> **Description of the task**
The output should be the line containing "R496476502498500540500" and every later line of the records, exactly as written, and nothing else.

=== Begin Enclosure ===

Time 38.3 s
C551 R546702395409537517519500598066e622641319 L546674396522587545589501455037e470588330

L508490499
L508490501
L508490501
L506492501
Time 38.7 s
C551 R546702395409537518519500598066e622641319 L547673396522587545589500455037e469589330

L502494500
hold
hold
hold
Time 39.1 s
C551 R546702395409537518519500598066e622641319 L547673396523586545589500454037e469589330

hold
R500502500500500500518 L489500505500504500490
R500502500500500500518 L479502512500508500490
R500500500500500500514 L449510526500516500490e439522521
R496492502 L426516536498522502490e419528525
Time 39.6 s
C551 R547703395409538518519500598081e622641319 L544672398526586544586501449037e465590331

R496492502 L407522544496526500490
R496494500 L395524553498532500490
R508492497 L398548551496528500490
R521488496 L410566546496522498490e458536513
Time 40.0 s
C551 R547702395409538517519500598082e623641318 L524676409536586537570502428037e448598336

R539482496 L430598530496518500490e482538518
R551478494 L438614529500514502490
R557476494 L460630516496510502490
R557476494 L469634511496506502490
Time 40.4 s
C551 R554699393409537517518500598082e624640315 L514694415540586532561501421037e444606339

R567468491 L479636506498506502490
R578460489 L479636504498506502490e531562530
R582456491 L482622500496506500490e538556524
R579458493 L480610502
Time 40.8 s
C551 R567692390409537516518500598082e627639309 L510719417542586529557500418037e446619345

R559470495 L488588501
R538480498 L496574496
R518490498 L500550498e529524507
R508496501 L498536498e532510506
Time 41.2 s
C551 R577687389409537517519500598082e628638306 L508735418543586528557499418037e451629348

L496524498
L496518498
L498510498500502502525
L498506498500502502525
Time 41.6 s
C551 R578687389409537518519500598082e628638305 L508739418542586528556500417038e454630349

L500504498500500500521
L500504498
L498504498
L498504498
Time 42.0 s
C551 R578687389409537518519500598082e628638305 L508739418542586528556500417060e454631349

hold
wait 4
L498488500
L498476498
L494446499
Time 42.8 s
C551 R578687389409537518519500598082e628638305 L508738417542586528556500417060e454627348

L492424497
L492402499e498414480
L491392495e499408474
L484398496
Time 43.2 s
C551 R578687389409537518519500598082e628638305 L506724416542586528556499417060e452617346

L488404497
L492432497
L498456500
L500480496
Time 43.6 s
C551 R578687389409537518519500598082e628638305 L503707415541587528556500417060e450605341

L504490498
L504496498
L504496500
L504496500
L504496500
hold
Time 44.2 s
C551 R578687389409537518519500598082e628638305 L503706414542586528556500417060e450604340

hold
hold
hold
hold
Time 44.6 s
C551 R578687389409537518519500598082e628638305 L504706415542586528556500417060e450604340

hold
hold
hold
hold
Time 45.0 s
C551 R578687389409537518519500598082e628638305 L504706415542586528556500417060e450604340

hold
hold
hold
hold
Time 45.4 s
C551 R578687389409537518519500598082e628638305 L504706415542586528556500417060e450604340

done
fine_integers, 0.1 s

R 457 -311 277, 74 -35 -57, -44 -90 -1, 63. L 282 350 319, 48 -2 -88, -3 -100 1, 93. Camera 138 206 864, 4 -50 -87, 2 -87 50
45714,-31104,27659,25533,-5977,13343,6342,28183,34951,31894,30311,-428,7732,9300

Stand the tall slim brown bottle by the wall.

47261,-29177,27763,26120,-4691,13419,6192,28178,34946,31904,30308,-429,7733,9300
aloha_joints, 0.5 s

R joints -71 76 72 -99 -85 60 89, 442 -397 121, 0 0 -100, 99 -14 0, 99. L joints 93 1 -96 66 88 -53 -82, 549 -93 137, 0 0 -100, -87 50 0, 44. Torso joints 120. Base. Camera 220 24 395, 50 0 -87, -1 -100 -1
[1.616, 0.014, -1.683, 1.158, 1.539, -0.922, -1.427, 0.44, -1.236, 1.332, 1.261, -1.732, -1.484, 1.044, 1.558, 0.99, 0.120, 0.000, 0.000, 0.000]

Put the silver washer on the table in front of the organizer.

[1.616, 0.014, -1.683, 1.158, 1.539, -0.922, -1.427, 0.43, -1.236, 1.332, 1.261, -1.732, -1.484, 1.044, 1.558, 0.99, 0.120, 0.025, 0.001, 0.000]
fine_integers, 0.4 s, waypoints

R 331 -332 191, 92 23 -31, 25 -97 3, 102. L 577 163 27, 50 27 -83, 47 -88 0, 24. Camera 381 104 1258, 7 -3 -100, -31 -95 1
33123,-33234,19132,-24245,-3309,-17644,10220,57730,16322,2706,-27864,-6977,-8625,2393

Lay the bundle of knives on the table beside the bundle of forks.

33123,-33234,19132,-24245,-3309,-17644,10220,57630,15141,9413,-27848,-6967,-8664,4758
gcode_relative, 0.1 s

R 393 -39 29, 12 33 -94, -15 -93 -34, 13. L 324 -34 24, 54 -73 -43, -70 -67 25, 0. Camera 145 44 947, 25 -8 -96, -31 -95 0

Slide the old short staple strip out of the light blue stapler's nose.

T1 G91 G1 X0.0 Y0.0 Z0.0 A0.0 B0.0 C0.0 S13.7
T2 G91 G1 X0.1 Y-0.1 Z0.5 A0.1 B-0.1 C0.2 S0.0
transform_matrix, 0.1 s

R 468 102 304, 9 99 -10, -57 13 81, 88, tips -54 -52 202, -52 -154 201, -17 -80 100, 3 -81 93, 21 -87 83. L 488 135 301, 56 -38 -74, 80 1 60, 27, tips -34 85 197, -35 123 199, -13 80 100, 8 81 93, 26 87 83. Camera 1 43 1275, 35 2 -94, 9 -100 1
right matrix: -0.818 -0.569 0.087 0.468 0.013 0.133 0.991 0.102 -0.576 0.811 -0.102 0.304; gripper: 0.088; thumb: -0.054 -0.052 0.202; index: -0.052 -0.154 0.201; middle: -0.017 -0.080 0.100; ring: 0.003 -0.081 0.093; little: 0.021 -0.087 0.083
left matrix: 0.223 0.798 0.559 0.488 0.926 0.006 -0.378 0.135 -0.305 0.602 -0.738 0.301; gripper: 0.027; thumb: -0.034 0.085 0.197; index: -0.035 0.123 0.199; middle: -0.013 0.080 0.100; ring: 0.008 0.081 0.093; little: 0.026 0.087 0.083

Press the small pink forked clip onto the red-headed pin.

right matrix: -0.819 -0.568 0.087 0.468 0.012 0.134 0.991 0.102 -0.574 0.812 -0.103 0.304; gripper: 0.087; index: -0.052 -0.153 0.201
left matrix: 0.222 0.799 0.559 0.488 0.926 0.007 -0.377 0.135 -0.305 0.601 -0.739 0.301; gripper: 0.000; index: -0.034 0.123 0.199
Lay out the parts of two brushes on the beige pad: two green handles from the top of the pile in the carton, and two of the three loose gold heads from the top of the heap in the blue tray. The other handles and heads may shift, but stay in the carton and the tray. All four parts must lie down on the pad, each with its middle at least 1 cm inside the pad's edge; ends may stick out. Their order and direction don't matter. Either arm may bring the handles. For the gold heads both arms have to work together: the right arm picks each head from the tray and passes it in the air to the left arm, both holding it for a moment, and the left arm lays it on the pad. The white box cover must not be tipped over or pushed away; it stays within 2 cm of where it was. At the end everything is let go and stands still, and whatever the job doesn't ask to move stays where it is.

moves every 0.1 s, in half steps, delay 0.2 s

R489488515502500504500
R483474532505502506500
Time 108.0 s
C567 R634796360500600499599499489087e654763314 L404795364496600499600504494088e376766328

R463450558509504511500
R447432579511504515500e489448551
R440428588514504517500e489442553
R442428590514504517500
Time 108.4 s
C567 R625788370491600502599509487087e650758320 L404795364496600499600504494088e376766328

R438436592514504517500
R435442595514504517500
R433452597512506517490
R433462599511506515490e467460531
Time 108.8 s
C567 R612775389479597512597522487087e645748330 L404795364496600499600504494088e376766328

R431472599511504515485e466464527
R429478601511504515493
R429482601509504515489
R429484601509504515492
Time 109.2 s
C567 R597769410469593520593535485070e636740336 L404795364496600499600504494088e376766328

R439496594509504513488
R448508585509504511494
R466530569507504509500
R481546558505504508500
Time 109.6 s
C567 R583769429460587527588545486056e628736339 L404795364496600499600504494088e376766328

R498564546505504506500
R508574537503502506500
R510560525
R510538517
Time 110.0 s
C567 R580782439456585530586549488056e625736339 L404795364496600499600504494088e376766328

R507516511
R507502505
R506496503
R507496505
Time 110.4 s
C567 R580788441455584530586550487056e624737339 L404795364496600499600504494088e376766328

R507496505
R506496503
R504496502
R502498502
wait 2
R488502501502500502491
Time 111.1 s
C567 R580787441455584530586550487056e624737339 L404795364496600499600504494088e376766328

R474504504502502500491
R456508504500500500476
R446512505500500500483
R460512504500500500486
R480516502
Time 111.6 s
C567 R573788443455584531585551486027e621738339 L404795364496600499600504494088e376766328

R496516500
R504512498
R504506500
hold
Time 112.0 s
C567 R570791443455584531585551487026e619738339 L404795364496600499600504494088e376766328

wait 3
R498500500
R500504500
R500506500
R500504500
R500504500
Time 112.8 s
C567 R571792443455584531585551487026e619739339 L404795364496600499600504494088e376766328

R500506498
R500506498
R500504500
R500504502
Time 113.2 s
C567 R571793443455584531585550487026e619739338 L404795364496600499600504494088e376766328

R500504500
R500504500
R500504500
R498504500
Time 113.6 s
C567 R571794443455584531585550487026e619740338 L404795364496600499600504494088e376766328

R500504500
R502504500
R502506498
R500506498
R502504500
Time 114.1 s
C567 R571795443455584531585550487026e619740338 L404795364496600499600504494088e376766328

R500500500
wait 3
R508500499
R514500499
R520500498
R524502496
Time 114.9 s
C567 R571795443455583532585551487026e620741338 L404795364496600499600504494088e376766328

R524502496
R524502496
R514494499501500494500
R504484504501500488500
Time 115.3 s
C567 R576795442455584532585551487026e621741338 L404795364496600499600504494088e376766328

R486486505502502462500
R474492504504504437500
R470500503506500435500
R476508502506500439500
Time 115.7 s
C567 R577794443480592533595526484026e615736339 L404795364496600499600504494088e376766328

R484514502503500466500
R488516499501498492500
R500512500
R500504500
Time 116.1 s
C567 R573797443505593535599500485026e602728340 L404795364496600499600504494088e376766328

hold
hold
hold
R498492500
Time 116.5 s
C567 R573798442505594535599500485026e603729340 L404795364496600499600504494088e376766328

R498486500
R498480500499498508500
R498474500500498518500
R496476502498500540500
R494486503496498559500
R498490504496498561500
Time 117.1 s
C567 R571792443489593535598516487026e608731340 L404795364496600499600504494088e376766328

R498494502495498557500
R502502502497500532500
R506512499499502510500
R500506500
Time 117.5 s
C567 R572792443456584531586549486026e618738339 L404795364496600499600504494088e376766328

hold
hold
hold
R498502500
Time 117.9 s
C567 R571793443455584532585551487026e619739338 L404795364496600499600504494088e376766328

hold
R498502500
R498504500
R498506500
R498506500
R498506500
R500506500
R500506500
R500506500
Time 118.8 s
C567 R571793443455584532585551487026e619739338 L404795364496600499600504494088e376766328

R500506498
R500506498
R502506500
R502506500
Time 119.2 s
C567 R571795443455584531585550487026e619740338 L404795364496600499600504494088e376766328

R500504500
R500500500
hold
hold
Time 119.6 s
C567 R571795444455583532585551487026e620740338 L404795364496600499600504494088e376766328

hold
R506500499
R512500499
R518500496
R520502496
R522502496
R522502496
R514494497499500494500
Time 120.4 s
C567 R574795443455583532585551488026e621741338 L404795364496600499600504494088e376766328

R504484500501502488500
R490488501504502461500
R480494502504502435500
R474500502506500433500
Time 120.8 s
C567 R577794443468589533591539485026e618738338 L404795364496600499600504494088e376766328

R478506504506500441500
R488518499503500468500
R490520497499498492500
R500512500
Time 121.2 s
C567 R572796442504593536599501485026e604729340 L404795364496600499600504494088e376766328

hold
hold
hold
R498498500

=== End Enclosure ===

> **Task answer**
R496476502498500540500
R494486503496498559500
R498490504496498561500
Time 117.1 s
C567 R571792443489593535598516487026e608731340 L404795364496600499600504494088e376766328

R498494502495498557500
R502502502497500532500
R506512499499502510500
R500506500
Time 117.5 s
C567 R572792443456584531586549486026e618738339 L404795364496600499600504494088e376766328

hold
hold
hold
R498502500
Time 117.9 s
C567 R571793443455584532585551487026e619739338 L404795364496600499600504494088e376766328

hold
R498502500
R498504500
R498506500
R498506500
R498506500
R500506500
R500506500
R500506500
Time 118.8 s
C567 R571793443455584532585551487026e619739338 L404795364496600499600504494088e376766328

R500506498
R500506498
R502506500
R502506500
Time 119.2 s
C567 R571795443455584531585550487026e619740338 L404795364496600499600504494088e376766328

R500504500
R500500500
hold
hold
Time 119.6 s
C567 R571795444455583532585551487026e620740338 L404795364496600499600504494088e376766328

hold
R506500499
R512500499
R518500496
R520502496
R522502496
R522502496
R514494497499500494500
Time 120.4 s
C567 R574795443455583532585551488026e621741338 L404795364496600499600504494088e376766328

R504484500501502488500
R490488501504502461500
R480494502504502435500
R474500502506500433500
Time 120.8 s
C567 R577794443468589533591539485026e618738338 L404795364496600499600504494088e376766328

R478506504506500441500
R488518499503500468500
R490520497499498492500
R500512500
Time 121.2 s
C567 R572796442504593536599501485026e604729340 L404795364496600499600504494088e376766328

hold
hold
hold
R498498500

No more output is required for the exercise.